With a general election due by the end of this year no further reforms are on the agenda. And the possibility is that the next steps will be taken by the SPÖ. The ÖVP is unlikely to be able to reform its right-of-centre coalition as in April Haider resolved an internal FPÖ dispute by defecting from the party to form the Alliance for Austria’s Future in which he was joined by the FPÖ cabinet ministers. But his national support has plummeted and it appears that he could no longer deliver a post-election majority.
But currently the SPÖ appears to have no clear-cut pensions policy.
“In our party we are discussing how can we guarantee that people will get their contributions back when they are old,” says Moser. “We are not convinced that a funded system is more efficient than the old PAYG arrangement, the costs of the administration are sometimes greater than in the public pensions system. But our experts have advised us that we can’t guarantee to deliver 80% of a final salary. So our policy is to raise the retirement age to 65 and to require people pay into the system for 45 years to qualify for 80% of their average working life income. Then for those who want a bigger pension there is the capital market – but without subsidies. We feel that if the market works tax incentives should not be necessary.

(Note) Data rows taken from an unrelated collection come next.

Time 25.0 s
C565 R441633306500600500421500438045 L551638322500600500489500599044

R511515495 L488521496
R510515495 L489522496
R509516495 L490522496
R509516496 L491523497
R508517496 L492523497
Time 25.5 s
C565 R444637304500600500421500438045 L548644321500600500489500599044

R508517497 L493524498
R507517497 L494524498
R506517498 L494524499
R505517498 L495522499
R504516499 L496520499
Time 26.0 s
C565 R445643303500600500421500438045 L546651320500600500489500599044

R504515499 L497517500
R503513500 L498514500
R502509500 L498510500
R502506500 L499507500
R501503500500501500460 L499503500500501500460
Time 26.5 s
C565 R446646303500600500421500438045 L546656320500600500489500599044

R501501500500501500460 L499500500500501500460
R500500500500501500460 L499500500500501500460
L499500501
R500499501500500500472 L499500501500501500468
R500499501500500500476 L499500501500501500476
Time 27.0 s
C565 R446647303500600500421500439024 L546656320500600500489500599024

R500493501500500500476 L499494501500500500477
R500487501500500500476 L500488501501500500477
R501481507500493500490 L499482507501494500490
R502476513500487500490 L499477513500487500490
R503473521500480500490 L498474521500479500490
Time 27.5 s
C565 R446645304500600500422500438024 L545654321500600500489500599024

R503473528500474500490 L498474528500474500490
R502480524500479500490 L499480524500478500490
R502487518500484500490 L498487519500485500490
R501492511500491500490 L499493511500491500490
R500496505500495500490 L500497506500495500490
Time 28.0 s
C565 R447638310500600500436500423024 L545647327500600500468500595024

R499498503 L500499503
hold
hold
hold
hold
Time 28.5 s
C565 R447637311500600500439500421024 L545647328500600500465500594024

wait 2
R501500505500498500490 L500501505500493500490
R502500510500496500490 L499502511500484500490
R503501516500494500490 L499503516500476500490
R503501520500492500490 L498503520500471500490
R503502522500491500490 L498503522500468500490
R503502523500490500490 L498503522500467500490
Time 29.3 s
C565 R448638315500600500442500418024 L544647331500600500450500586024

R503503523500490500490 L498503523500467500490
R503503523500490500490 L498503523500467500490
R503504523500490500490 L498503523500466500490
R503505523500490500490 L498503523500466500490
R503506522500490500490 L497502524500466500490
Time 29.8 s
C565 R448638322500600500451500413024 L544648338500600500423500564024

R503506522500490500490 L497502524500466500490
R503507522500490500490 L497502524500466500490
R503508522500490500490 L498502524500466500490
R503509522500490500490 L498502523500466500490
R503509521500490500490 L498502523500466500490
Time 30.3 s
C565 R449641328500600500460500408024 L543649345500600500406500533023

“But we recently included a chapter with a capital markets strategy in our programme, which was a new departure for us. We have to convince our people that the capital market is an important part of financing investment. There is not a big tradition of this in our party because normally most investment was financed by credits not the capital market. So while trust in the capital market has been dented because the pension funds lost a lot of money in 2001 and 2002, we know it is necessary to build up a second pillar. Pension funds are facing competition from insurance companies and both have subsidies. We appreciate this competition, because it offers more alternatives for people to choose. Also it guarantees more efficiency for both systems.”